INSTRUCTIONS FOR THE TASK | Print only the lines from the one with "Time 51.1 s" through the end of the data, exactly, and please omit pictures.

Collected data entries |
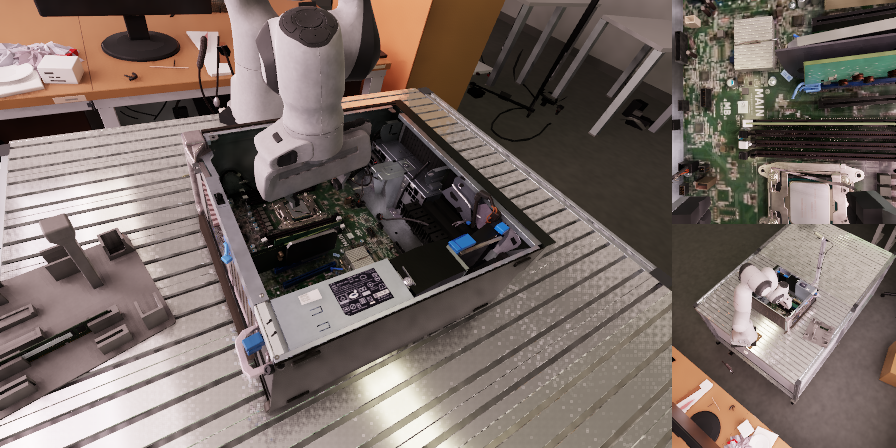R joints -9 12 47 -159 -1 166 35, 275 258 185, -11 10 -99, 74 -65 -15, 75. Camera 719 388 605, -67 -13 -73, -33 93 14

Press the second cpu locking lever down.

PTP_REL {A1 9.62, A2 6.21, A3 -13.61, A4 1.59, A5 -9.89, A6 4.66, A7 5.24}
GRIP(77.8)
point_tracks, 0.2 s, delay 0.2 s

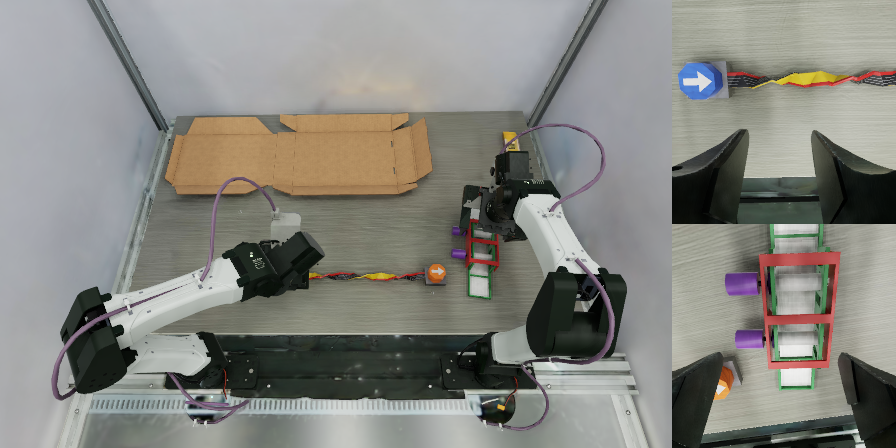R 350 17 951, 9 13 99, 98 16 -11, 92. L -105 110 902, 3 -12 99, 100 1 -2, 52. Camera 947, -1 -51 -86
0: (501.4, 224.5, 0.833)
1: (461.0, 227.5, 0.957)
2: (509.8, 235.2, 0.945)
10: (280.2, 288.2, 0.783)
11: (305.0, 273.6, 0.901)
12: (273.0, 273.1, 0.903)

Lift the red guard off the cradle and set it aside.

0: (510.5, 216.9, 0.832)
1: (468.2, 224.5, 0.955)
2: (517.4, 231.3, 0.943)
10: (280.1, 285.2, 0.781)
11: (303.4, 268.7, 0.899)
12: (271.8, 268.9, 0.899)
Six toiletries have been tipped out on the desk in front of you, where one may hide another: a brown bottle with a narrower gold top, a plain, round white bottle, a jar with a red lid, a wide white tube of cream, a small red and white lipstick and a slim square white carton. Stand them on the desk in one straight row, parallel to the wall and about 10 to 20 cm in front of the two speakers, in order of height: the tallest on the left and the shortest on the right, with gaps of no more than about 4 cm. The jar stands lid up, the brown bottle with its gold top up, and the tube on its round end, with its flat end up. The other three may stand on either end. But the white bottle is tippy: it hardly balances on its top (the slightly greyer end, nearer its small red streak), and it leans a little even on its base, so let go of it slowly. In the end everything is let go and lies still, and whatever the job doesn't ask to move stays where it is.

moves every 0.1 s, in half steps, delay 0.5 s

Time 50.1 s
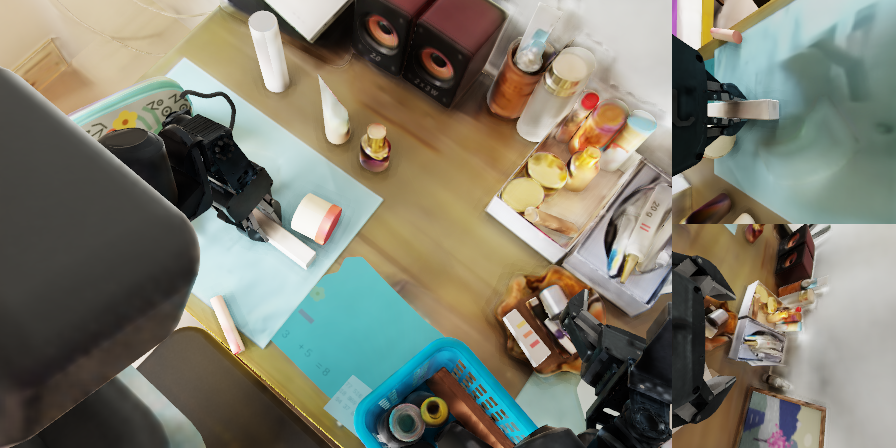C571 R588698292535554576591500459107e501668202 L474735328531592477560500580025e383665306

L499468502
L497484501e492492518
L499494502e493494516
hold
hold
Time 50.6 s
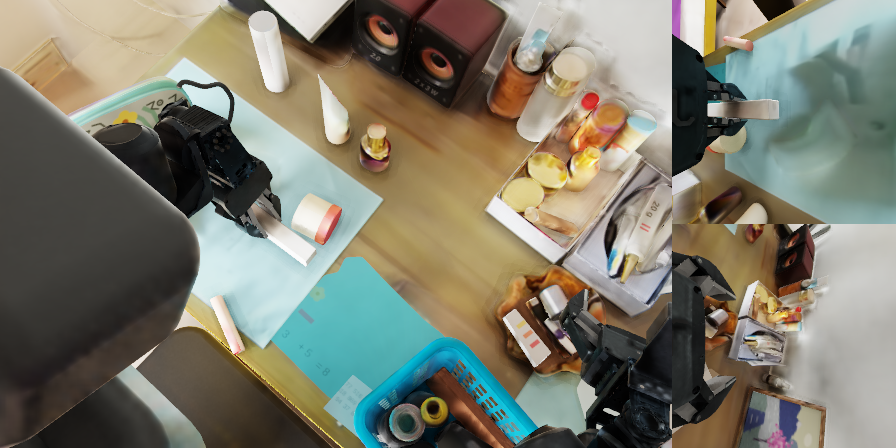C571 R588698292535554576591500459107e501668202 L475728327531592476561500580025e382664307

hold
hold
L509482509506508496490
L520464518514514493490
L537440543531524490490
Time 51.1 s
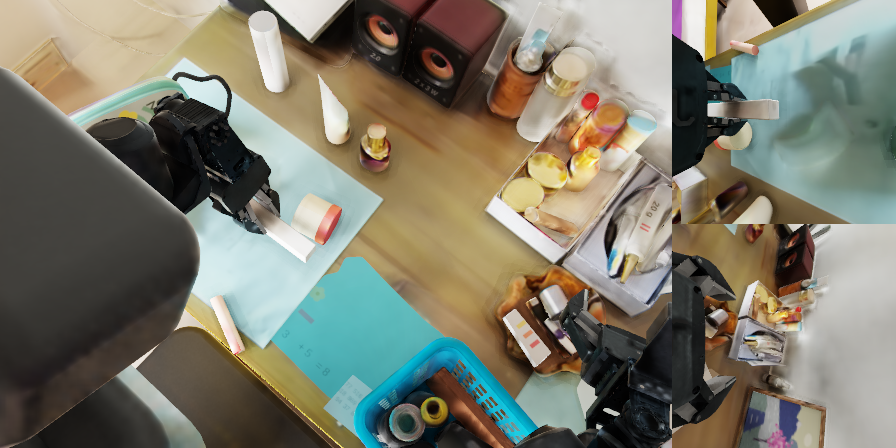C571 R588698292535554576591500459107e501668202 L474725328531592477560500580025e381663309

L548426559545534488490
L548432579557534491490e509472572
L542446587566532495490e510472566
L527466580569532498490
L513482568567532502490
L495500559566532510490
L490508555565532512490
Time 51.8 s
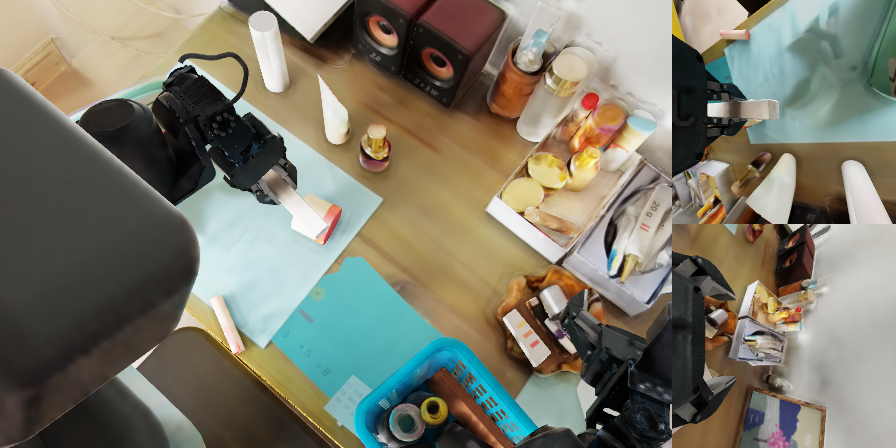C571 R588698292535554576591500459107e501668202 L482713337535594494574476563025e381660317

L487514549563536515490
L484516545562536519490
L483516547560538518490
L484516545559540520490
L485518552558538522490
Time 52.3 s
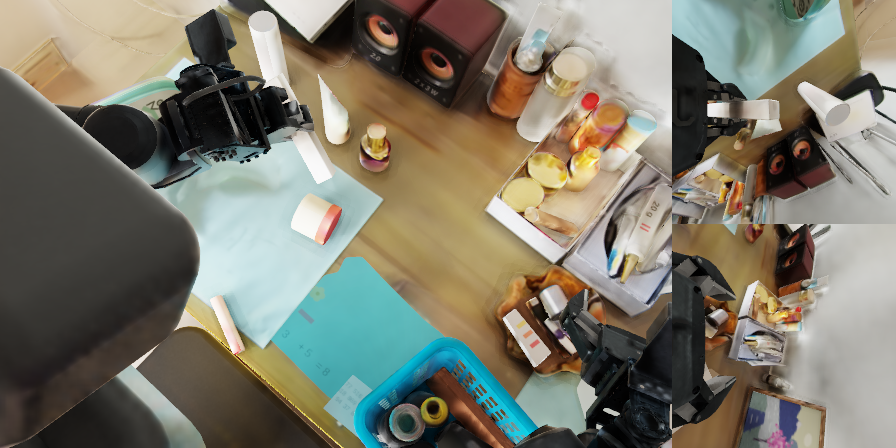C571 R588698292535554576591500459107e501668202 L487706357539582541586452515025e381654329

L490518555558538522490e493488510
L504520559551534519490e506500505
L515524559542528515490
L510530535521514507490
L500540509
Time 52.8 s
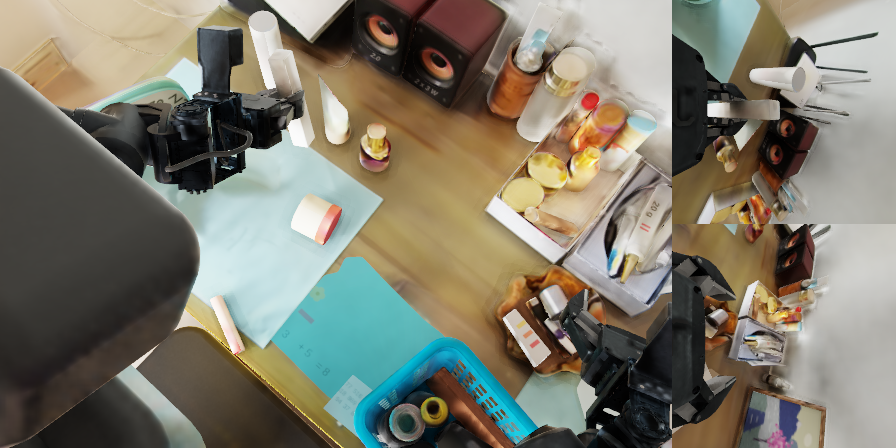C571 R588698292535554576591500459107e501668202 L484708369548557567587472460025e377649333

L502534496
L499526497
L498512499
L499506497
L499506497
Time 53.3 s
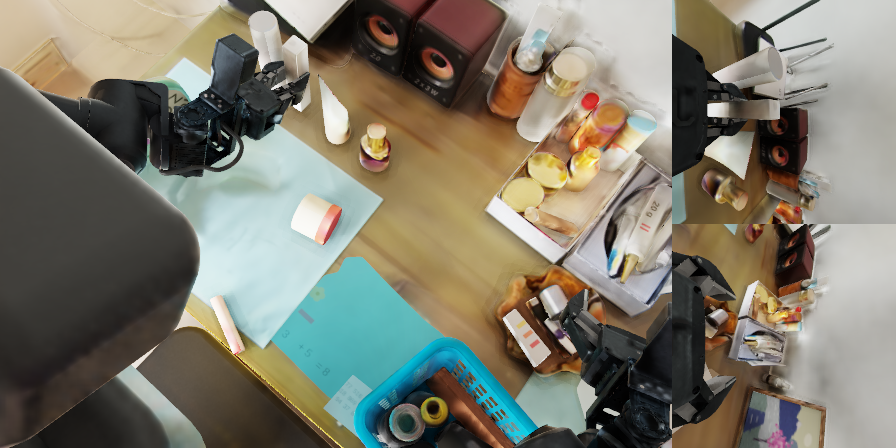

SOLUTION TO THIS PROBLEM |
Time 51.1 s
C571 R588698292535554576591500459107e501668202 L474725328531592477560500580025e381663309

L548426559545534488490
L548432579557534491490e509472572
L542446587566532495490e510472566
L527466580569532498490
L513482568567532502490
L495500559566532510490
L490508555565532512490
Time 51.8 s
C571 R588698292535554576591500459107e501668202 L482713337535594494574476563025e381660317

L487514549563536515490
L484516545562536519490
L483516547560538518490
L484516545559540520490
L485518552558538522490
Time 52.3 s
C571 R588698292535554576591500459107e501668202 L487706357539582541586452515025e381654329

L490518555558538522490e493488510
L504520559551534519490e506500505
L515524559542528515490
L510530535521514507490
L500540509
Time 52.8 s
C571 R588698292535554576591500459107e501668202 L484708369548557567587472460025e377649333

L502534496
L499526497
L498512499
L499506497
L499506497
Time 53.3 s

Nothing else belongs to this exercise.